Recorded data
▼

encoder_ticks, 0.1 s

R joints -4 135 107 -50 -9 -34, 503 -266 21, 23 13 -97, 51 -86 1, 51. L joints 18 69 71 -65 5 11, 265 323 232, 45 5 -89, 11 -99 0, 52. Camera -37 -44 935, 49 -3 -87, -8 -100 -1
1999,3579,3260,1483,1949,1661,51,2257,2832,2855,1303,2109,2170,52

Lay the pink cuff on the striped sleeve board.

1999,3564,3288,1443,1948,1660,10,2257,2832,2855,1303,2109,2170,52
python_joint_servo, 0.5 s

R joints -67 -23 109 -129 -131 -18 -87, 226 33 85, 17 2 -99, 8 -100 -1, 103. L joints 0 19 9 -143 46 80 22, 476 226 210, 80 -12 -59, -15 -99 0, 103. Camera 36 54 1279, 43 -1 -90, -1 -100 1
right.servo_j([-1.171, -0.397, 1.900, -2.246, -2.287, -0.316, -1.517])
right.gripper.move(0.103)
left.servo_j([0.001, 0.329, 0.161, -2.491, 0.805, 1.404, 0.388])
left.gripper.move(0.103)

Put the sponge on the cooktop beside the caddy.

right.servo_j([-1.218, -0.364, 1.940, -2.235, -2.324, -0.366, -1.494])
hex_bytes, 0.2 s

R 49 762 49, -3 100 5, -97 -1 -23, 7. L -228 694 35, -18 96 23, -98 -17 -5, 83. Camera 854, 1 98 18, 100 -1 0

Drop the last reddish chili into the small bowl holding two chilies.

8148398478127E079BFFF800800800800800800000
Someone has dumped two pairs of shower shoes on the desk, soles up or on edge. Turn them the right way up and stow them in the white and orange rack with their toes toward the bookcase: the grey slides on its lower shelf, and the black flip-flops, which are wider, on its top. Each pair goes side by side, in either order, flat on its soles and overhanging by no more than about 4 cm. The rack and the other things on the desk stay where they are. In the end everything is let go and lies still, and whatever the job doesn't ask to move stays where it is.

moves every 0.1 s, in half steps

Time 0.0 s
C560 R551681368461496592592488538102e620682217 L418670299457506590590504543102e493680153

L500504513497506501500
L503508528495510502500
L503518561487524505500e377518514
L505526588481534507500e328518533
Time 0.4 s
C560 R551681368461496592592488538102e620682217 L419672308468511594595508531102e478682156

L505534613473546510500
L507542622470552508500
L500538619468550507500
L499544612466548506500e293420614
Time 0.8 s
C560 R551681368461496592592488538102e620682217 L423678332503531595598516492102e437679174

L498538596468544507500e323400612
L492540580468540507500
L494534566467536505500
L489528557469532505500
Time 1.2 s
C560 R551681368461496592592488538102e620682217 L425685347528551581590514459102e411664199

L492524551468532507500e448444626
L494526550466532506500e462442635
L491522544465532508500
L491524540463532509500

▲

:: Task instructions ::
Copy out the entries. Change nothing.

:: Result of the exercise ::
encoder_ticks, 0.1 s

R joints -4 135 107 -50 -9 -34, 503 -266 21, 23 13 -97, 51 -86 1, 51. L joints 18 69 71 -65 5 11, 265 323 232, 45 5 -89, 11 -99 0, 52. Camera -37 -44 935, 49 -3 -87, -8 -100 -1
1999,3579,3260,1483,1949,1661,51,2257,2832,2855,1303,2109,2170,52

Lay the pink cuff on the striped sleeve board.

1999,3564,3288,1443,1948,1660,10,2257,2832,2855,1303,2109,2170,52
python_joint_servo, 0.5 s

R joints -67 -23 109 -129 -131 -18 -87, 226 33 85, 17 2 -99, 8 -100 -1, 103. L joints 0 19 9 -143 46 80 22, 476 226 210, 80 -12 -59, -15 -99 0, 103. Camera 36 54 1279, 43 -1 -90, -1 -100 1
right.servo_j([-1.171, -0.397, 1.900, -2.246, -2.287, -0.316, -1.517])
right.gripper.move(0.103)
left.servo_j([0.001, 0.329, 0.161, -2.491, 0.805, 1.404, 0.388])
left.gripper.move(0.103)

Put the sponge on the cooktop beside the caddy.

right.servo_j([-1.218, -0.364, 1.940, -2.235, -2.324, -0.366, -1.494])
hex_bytes, 0.2 s

R 49 762 49, -3 100 5, -97 -1 -23, 7. L -228 694 35, -18 96 23, -98 -17 -5, 83. Camera 854, 1 98 18, 100 -1 0

Drop the last reddish chili into the small bowl holding two chilies.

8148398478127E079BFFF800800800800800800000
Someone has dumped two pairs of shower shoes on the desk, soles up or on edge. Turn them the right way up and stow them in the white and orange rack with their toes toward the bookcase: the grey slides on its lower shelf, and the black flip-flops, which are wider, on its top. Each pair goes side by side, in either order, flat on its soles and overhanging by no more than about 4 cm. The rack and the other things on the desk stay where they are. In the end everything is let go and lies still, and whatever the job doesn't ask to move stays where it is.

moves every 0.1 s, in half steps

Time 0.0 s
C560 R551681368461496592592488538102e620682217 L418670299457506590590504543102e493680153

L500504513497506501500
L503508528495510502500
L503518561487524505500e377518514
L505526588481534507500e328518533
Time 0.4 s
C560 R551681368461496592592488538102e620682217 L419672308468511594595508531102e478682156

L505534613473546510500
L507542622470552508500
L500538619468550507500
L499544612466548506500e293420614
Time 0.8 s
C560 R551681368461496592592488538102e620682217 L423678332503531595598516492102e437679174

L498538596468544507500e323400612
L492540580468540507500
L494534566467536505500
L489528557469532505500
Time 1.2 s
C560 R551681368461496592592488538102e620682217 L425685347528551581590514459102e411664199

L492524551468532507500e448444626
L494526550466532506500e462442635
L491522544465532508500
L491524540463532509500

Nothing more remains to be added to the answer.